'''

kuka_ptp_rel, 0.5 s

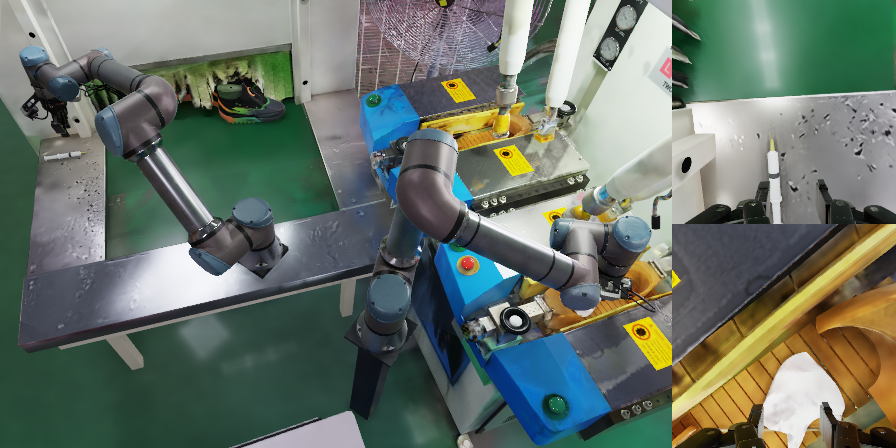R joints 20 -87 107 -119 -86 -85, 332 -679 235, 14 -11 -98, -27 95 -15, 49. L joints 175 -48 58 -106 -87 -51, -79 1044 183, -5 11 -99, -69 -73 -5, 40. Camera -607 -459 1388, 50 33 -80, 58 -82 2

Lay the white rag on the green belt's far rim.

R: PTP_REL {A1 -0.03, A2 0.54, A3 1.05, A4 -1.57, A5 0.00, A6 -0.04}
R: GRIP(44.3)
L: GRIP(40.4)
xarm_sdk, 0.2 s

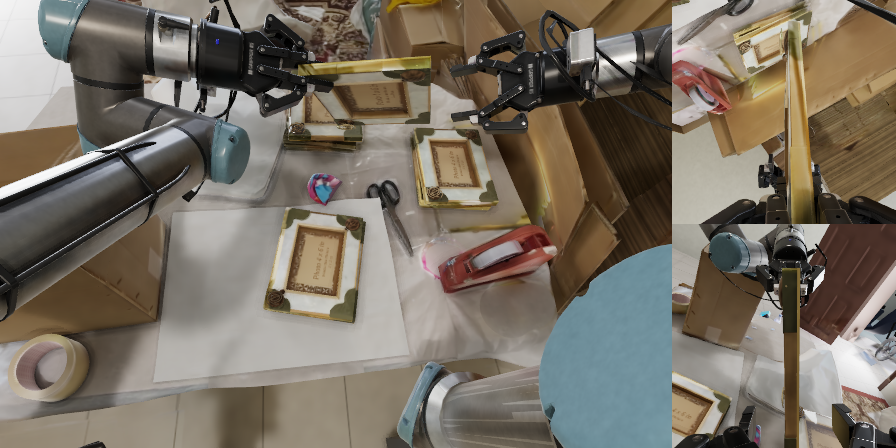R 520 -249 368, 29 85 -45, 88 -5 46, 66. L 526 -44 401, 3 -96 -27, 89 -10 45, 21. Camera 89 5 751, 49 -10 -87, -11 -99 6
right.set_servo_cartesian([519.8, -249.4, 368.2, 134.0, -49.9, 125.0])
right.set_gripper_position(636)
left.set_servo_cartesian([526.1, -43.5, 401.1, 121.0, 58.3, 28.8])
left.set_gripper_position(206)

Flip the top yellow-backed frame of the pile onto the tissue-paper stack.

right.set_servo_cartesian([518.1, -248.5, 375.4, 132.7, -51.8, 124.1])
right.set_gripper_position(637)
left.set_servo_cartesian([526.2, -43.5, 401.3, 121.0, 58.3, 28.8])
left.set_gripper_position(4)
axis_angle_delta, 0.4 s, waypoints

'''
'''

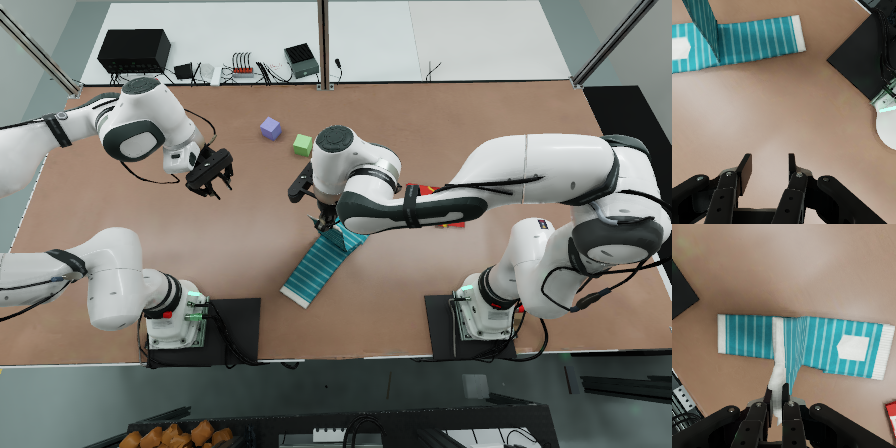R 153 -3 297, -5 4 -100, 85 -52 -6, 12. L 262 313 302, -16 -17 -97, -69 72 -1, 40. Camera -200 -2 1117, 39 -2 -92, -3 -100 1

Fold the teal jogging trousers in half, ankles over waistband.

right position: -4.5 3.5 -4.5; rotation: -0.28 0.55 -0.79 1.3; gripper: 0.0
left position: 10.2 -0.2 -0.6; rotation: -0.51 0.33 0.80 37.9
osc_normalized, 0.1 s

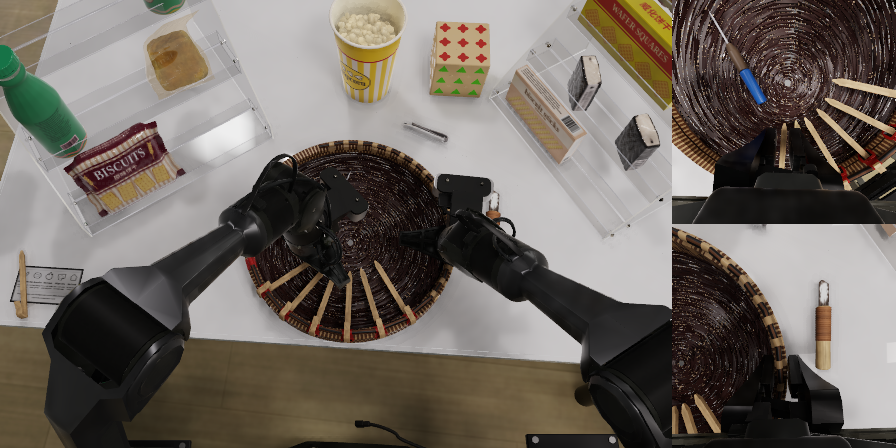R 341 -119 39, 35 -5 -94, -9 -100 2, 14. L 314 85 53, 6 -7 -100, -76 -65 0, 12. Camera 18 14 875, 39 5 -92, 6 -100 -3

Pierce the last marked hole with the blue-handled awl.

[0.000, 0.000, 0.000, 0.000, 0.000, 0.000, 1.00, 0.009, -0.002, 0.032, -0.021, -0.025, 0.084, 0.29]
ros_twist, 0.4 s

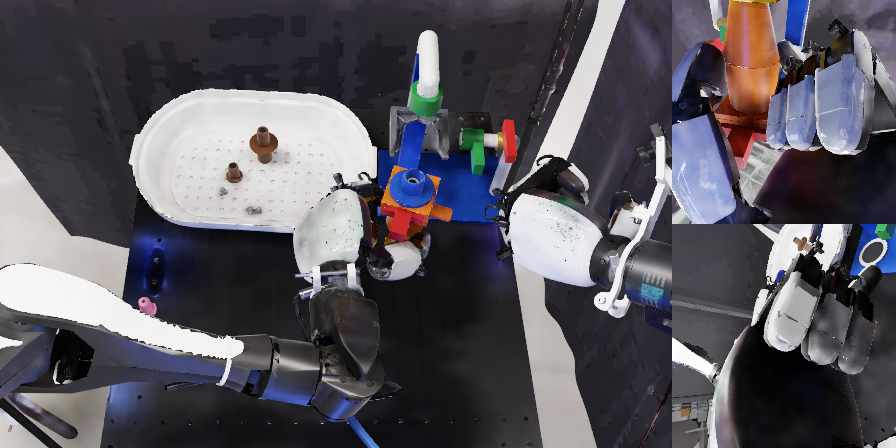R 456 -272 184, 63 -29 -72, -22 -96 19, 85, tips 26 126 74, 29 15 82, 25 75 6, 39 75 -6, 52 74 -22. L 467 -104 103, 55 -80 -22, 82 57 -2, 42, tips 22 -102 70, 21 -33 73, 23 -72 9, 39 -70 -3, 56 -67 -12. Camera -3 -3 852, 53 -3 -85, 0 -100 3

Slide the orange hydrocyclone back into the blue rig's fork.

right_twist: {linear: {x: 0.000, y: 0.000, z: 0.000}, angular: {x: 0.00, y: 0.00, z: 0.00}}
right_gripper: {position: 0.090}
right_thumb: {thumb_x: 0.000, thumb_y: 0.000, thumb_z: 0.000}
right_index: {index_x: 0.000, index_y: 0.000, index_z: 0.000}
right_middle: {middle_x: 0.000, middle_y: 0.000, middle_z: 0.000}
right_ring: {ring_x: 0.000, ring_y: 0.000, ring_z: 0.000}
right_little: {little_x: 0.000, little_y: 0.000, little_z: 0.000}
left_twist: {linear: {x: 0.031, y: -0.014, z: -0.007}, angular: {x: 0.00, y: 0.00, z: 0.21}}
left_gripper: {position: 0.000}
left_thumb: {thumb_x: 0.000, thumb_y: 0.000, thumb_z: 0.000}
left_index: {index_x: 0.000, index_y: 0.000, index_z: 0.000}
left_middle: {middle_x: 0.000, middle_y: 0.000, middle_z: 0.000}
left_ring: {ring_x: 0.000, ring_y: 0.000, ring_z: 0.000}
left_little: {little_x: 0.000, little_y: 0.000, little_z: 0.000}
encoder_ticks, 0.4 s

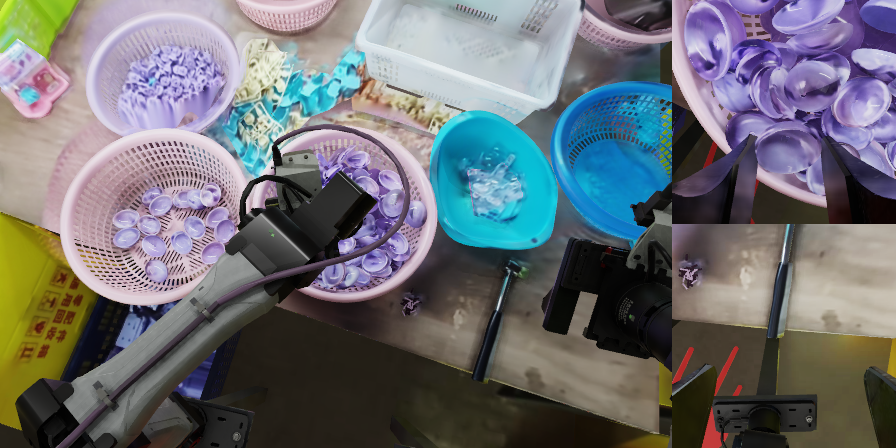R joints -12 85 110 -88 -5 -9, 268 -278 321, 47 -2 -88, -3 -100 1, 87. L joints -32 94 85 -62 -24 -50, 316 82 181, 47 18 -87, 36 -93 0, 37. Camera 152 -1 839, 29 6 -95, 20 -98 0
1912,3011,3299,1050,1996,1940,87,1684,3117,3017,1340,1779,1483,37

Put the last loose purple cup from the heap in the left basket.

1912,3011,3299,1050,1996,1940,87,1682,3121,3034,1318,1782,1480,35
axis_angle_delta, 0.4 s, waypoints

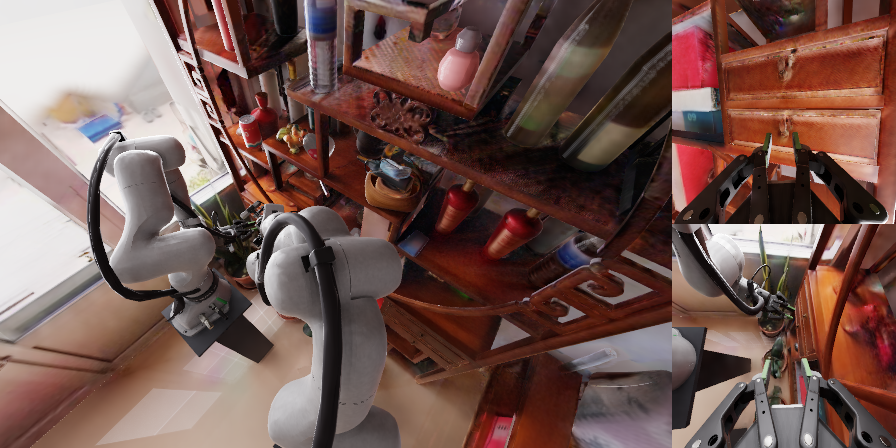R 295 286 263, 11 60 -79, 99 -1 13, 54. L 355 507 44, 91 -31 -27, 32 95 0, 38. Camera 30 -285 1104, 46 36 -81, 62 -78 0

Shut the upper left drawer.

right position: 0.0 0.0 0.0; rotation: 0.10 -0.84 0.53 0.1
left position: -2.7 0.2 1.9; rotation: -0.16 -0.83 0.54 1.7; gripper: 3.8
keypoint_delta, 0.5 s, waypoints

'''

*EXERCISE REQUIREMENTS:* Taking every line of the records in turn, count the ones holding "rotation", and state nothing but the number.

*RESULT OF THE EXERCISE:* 4